Improved post navigation links

I've made a minor improvement to blogz so that when viewing a single post the navigation links at the bottom of the post show the title of the next/previous post rather than just saying 'Older' or 'Newer'. This was something I had intended to add when I got the database backend working but that is still in limbo. Actually most of the code for the blog output is done, I just can't decide on relatively unimportant details like the serialisation format for the metadata records. The other issue is adds a whole mass of potential complexity to creating posts rather than just editing a file on a shell login. Like an order of magnitue of complexity. It doesn't require this complexity but it enables it.

I made some other minor changes to the stylesheet mostly to do with inline figures (photos and captions), justified the text of posts, and messed about with the About box.

Reading multi-stream high-depth videos in octave (and matlab)

So I discovered recently that octave and matlab support direct calling out to Java. We had a need to read both multi-stream and high bit-depth videos from them, and using jjmpeg seemed a lot easier than writing some mex shit. The native video format support in matlab is abysmal and it simply has no capability for reading multi-stream videos either.

Anyway, i've just commited some stuff to jjmpeg in contrib/octave. It consists of a simplified multi-stream VideoReader and a small set of octave.m files which ease it's use and make it portable. And a Makefile to compile this using a Java 8 JDK because those tools are so wildly out of date.

Here I am testing my patches for ffmpeg+kinect as discused in some recent posts. This shows the 3 streams recorded by that tool; colour 8-bit mjpeg from camera, infra-red 16-bit raw and depth 16-bit raw losslessly encoded using jpegls.

The .jar file and octave scripts are portable to matlab. Althhough the license means they cannot be distributed, I think.

Since the freenect2 indev patches were not accepted into ffmpeg I will add them and probably the kinect2 indev patches to jjmpeg/contrib as well. At some future point in time.

ZedZone sitemap.xml

I've added a sitemap.xml to the site. Maybe that'll make google consider adding it to it's index as it's only indexing 130 odd pages out of 1K+. bing is probably a lost cause, it's only indexed 10 pages.

It's a patch to blogz which generates both the short (id only) and long (date-title) urls as well as a sitemap for the few plain html articles which mostly cover the project home pages.

I also noticed some very old url's were being accessed so I added a redirect from /blog?post=xx to /post/xx. Huh now i think of it /blog?post=xx was blog by date, but no matter, it's good enough. Been a bit sick and not really on top of it the last few days.

incremental javac, make

I've been looking into incremental javac compilation again.

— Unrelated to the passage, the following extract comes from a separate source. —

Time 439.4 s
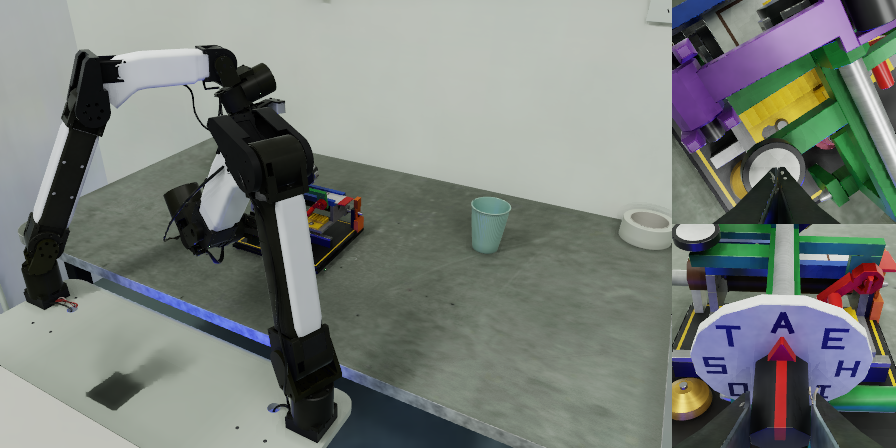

I had most of the code for one approach done weeks ago but it never really got to the point of doing anything useful.

The goal is to simplify a GNU make based Java build system while ensuring consitent and complete builds.

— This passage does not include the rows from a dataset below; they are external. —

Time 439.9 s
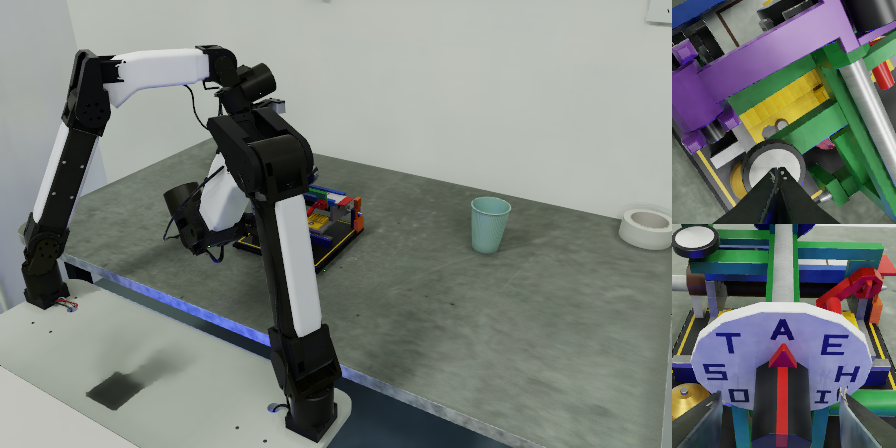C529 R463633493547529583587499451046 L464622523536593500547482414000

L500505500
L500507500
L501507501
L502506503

javac -m <module> comes very close to what I want but the main problem is that it doesn't remove stale files. These come about for the same reasons that might occur with C development, for example the .java file is renamed or deleted. But there are many more cases that occur regularly in Java, for example an inner class or anonymous inner class is removed or renamed. And in C these aren't such an issue since a link line or whatever is just going to ignore any stale files anyway but with Java you can't easily calculate all the possible .class files (without recompiling the source) so you just grab all the files in the directory when creating a jar or module, so you don't want stale ones lying about.

So far i've created a tool called ijavac that uses the --module-source-path only to automatically find all source files that need recompiling. It optionally supports per-module mode where it restricts processing to in-module classes. It also automatically removes all stale files before they are recompiled. It works by parsing all the existing .class files, matching them up with their source based on --module-source-path and checking timestamps. The parsed .class files are used to create the full set of down-stream dependent classes, then match them to the corresponding set of .java files, and then invoke javac with this set.

In per-module mode it isn't quite as fast as using javac -m, but it's close and it ensures stale files are removed. Because it's only performing file-level dependencies it can recompile more than is necessary. In whole-project mode it depends on what was changed and how many files could need recompiling. However i'm not sure I can fit this in with my build system as I want to support generated files which may require a per-module build order.

There are also cases where module mode fails, regardless of whether the stale files are removed or not. For example:

// module a
public class Bob {
    int x;
}

// module b
public class Foo {
    Bob bob;

    int baz() {
        return bob.x;
    }
}
  

If x is renamed in class Bob then a per-module rebuild will only rebuild Bob.class. Subsequently running a dependency-aware module build on module b will not recompile Foo.

The whole-project mode will catch this case succesfully assuming a per-module build hasn't already updated Bob.class independently. Although if you have a deeply dependent object (that is used widely in a project) it's about the same speed just to delete all the classes and rebuild them all together.

The main reason is that the per-module mode restricts it's view to only in-module classes and sources. I guess it should be able to handle cross-module checks with some additional work.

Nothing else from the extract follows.